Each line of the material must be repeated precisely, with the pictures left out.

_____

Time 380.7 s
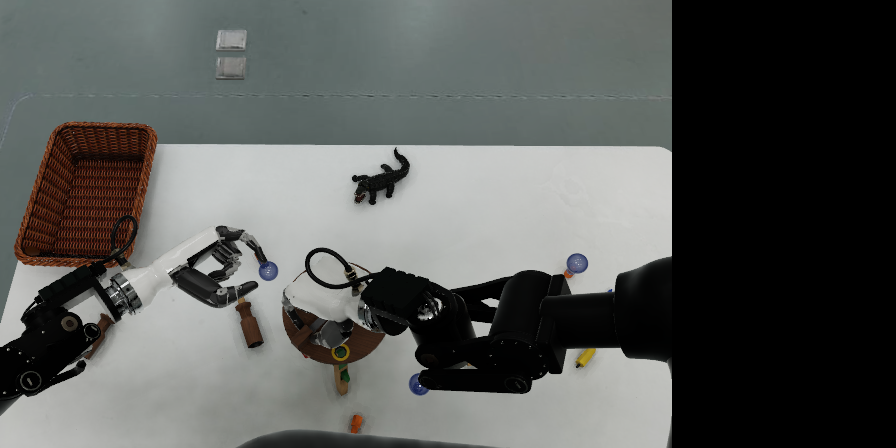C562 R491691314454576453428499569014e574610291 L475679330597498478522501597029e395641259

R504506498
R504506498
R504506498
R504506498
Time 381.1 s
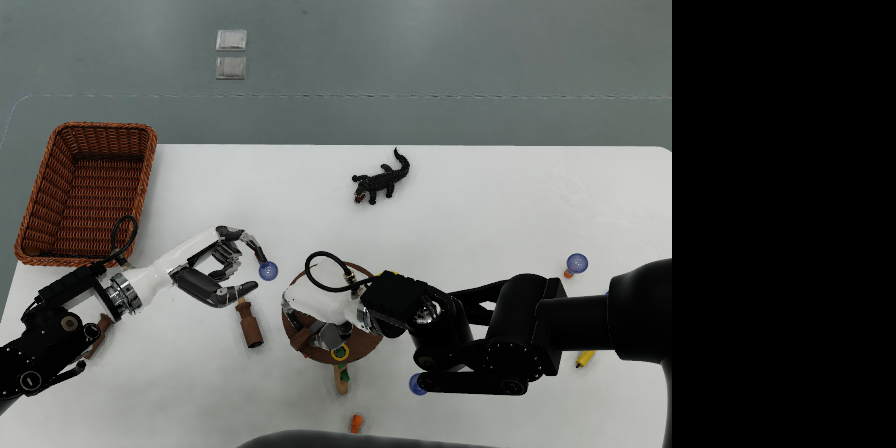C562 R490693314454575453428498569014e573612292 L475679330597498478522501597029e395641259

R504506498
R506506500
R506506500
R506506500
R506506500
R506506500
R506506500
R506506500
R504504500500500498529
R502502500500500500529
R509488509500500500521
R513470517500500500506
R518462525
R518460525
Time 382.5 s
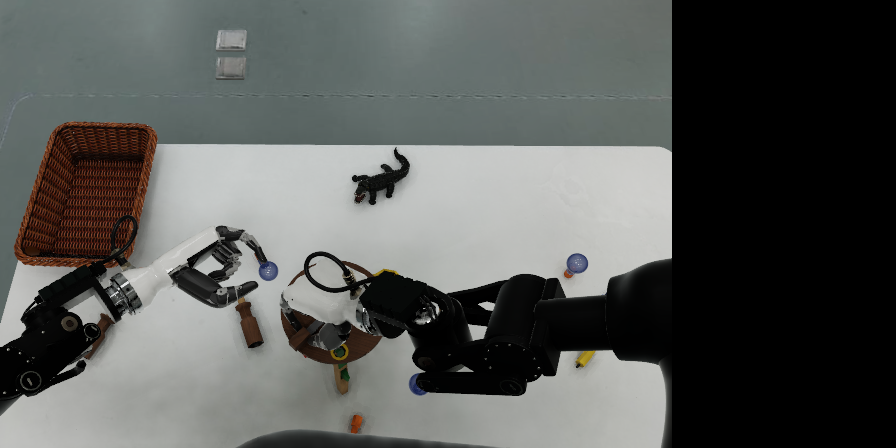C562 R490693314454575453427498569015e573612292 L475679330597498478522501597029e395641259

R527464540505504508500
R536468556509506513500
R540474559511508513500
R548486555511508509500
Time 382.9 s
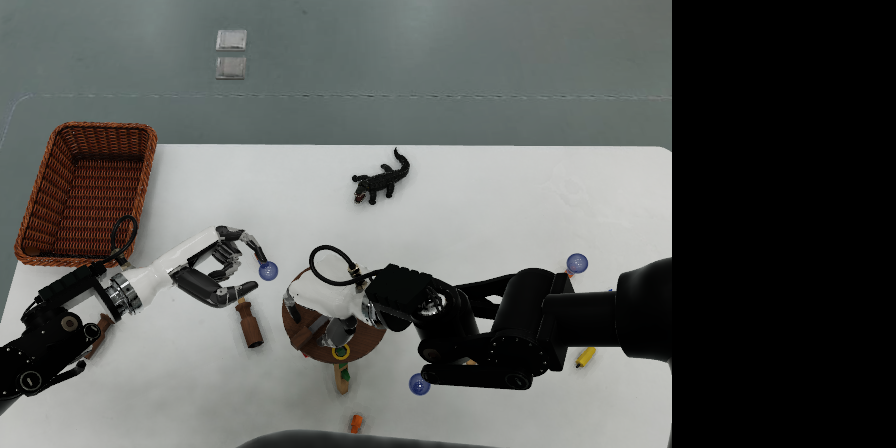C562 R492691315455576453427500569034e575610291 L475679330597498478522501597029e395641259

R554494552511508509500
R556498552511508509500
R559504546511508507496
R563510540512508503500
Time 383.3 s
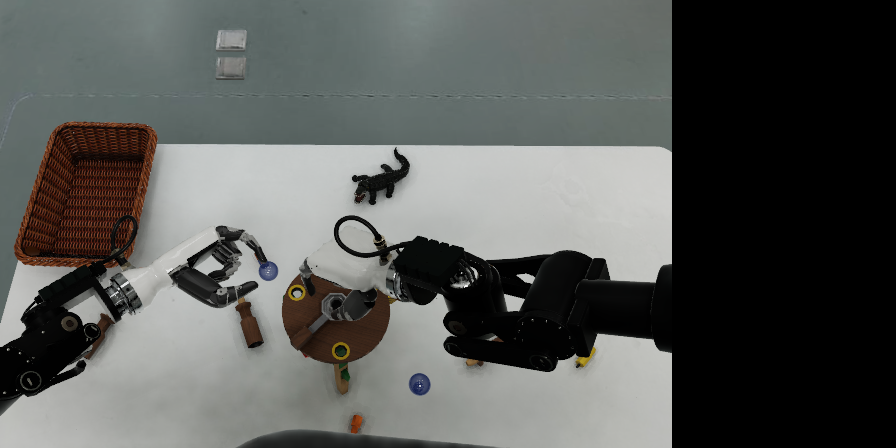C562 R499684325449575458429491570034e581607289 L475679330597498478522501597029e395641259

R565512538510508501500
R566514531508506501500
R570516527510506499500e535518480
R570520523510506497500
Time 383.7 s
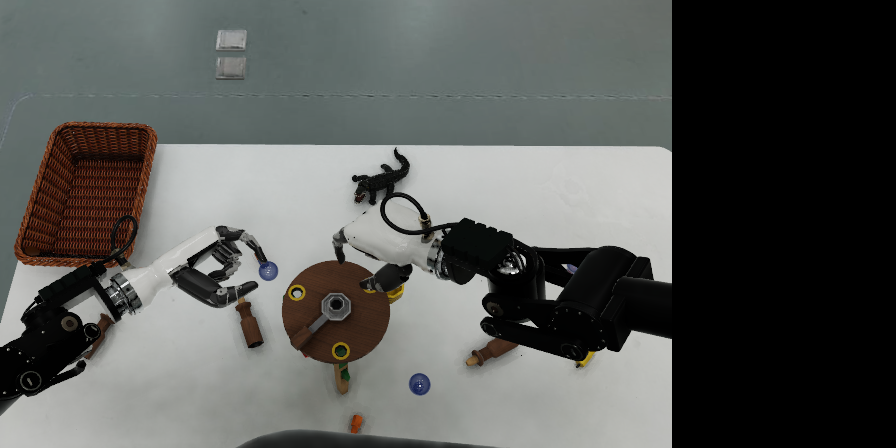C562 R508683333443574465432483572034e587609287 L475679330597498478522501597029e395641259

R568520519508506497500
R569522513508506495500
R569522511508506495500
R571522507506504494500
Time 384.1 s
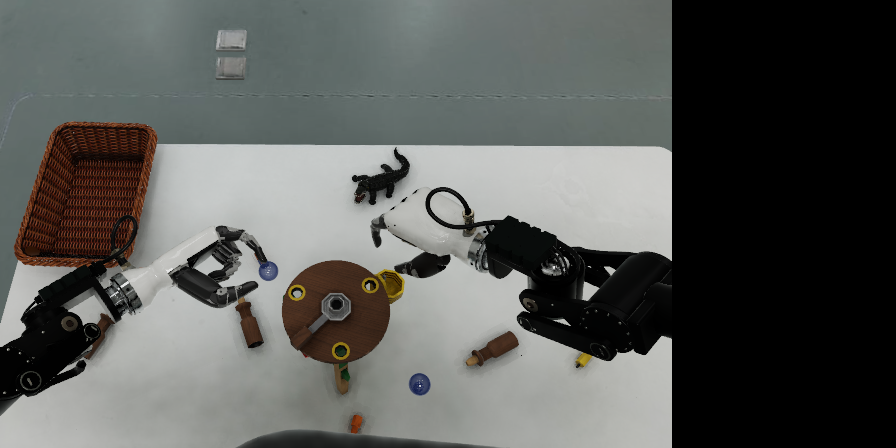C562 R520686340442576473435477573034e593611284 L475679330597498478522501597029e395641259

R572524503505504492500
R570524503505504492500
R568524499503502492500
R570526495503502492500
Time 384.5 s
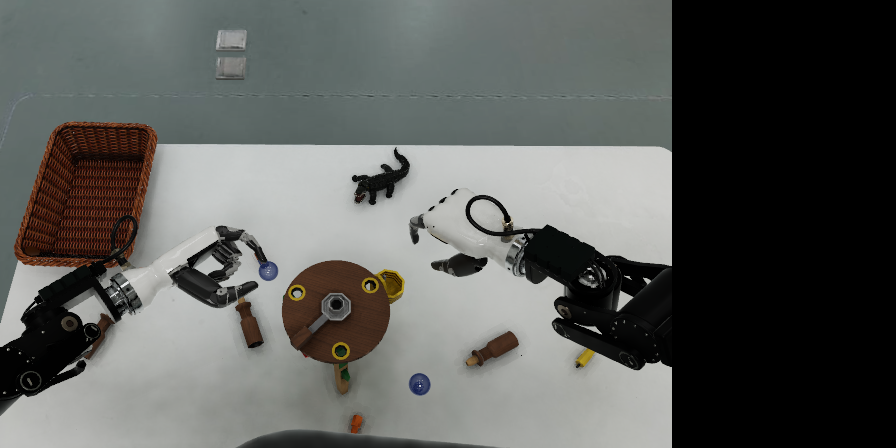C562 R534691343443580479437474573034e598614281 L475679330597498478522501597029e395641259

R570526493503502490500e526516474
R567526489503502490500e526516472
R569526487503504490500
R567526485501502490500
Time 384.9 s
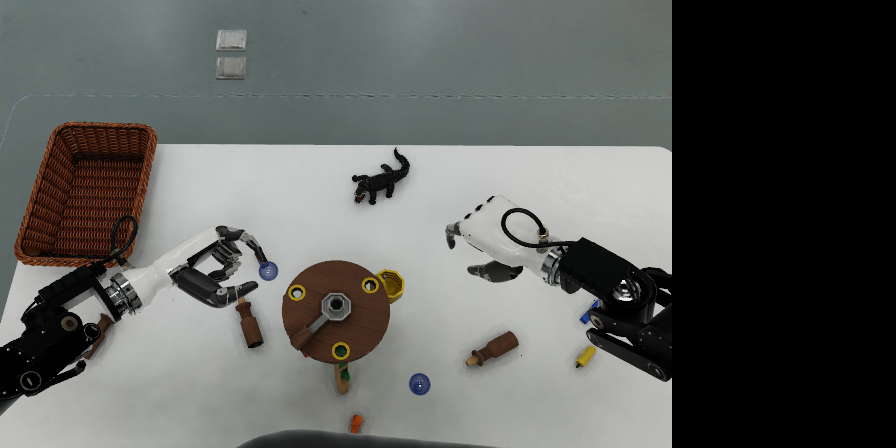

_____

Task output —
Time 380.7 s
C562 R491691314454576453428499569014e574610291 L475679330597498478522501597029e395641259

R504506498
R504506498
R504506498
R504506498
Time 381.1 s
C562 R490693314454575453428498569014e573612292 L475679330597498478522501597029e395641259

R504506498
R506506500
R506506500
R506506500
R506506500
R506506500
R506506500
R506506500
R504504500500500498529
R502502500500500500529
R509488509500500500521
R513470517500500500506
R518462525
R518460525
Time 382.5 s
C562 R490693314454575453427498569015e573612292 L475679330597498478522501597029e395641259

R527464540505504508500
R536468556509506513500
R540474559511508513500
R548486555511508509500
Time 382.9 s
C562 R492691315455576453427500569034e575610291 L475679330597498478522501597029e395641259

R554494552511508509500
R556498552511508509500
R559504546511508507496
R563510540512508503500
Time 383.3 s
C562 R499684325449575458429491570034e581607289 L475679330597498478522501597029e395641259

R565512538510508501500
R566514531508506501500
R570516527510506499500e535518480
R570520523510506497500
Time 383.7 s
C562 R508683333443574465432483572034e587609287 L475679330597498478522501597029e395641259

R568520519508506497500
R569522513508506495500
R569522511508506495500
R571522507506504494500
Time 384.1 s
C562 R520686340442576473435477573034e593611284 L475679330597498478522501597029e395641259

R572524503505504492500
R570524503505504492500
R568524499503502492500
R570526495503502492500
Time 384.5 s
C562 R534691343443580479437474573034e598614281 L475679330597498478522501597029e395641259

R570526493503502490500e526516474
R567526489503502490500e526516472
R569526487503504490500
R567526485501502490500
Time 384.9 s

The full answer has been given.